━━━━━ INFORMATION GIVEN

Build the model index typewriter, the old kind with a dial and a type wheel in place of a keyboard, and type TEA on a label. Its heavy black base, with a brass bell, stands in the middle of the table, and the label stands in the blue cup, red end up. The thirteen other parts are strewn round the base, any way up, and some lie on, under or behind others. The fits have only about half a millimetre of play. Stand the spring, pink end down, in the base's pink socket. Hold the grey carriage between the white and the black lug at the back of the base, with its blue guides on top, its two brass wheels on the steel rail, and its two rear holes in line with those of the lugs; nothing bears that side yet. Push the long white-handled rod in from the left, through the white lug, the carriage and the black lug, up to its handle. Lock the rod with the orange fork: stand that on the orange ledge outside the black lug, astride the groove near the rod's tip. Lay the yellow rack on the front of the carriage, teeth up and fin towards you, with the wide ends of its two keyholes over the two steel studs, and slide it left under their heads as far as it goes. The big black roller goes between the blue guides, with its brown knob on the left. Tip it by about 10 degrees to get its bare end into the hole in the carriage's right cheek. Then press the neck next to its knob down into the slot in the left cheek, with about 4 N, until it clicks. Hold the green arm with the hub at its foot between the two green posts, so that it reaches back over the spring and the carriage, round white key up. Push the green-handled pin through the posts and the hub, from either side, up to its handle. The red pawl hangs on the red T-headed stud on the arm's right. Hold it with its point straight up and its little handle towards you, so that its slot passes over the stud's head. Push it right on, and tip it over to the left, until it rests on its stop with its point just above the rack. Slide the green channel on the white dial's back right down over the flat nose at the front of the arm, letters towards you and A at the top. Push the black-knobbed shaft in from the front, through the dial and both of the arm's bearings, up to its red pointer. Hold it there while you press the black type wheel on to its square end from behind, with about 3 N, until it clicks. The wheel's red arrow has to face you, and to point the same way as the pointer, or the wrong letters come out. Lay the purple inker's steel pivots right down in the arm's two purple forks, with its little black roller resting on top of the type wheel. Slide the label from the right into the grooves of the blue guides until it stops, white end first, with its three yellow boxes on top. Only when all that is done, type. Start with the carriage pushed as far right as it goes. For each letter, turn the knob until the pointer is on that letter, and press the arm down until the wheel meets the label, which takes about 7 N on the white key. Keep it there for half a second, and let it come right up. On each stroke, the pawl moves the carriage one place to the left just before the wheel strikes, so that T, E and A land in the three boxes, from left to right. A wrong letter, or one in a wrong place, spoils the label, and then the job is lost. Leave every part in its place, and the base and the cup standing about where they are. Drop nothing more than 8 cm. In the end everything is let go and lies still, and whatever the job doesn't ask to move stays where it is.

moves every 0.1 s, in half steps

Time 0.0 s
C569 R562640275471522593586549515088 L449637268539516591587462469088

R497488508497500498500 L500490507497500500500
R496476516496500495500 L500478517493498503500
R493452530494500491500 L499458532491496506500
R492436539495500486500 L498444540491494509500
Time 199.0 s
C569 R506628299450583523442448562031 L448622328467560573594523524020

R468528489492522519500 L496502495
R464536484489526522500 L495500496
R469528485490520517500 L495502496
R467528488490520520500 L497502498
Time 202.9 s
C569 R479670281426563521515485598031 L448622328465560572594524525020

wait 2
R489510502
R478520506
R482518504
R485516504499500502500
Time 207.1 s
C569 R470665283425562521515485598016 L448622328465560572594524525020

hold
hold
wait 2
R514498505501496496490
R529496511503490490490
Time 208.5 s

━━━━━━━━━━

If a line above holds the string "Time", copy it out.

Time 0.0 s
Time 199.0 s
Time 202.9 s
Time 207.1 s
Time 208.5 s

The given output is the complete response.